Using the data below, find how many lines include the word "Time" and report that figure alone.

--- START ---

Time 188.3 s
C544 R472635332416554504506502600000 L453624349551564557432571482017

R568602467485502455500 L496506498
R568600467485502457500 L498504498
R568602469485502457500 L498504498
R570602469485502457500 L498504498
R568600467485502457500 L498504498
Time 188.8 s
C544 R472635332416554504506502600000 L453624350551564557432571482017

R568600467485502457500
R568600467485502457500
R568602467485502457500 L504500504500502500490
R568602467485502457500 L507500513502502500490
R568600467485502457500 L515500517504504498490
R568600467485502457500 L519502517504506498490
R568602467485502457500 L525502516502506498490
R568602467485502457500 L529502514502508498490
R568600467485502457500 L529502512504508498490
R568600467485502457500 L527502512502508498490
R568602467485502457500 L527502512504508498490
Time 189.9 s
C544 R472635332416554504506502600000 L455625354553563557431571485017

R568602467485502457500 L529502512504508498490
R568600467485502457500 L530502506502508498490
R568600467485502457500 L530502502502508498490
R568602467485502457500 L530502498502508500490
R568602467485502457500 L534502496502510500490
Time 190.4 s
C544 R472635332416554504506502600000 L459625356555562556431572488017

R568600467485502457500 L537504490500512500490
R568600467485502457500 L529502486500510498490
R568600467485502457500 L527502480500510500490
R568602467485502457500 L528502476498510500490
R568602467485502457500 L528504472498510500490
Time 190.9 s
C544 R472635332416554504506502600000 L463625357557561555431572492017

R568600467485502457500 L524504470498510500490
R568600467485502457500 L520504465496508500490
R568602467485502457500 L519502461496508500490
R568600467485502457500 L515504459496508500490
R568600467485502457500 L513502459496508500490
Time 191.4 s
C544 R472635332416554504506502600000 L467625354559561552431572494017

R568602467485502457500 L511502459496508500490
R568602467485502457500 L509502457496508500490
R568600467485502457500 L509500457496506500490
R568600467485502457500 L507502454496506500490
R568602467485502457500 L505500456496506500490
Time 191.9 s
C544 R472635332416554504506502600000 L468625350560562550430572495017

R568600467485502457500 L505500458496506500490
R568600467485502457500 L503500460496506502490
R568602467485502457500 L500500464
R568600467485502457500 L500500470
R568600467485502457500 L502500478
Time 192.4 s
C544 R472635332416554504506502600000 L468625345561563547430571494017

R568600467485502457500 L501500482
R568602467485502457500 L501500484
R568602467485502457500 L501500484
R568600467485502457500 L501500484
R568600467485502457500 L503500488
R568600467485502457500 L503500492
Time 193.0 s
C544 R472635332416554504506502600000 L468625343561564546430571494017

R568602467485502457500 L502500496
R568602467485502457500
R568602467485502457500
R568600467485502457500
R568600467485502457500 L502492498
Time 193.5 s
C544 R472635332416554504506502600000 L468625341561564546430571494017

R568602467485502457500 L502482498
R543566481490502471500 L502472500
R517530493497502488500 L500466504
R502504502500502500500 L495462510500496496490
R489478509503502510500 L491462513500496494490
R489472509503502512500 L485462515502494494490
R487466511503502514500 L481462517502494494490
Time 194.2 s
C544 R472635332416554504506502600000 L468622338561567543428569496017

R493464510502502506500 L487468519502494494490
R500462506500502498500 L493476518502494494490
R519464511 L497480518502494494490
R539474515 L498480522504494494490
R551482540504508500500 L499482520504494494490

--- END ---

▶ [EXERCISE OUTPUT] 11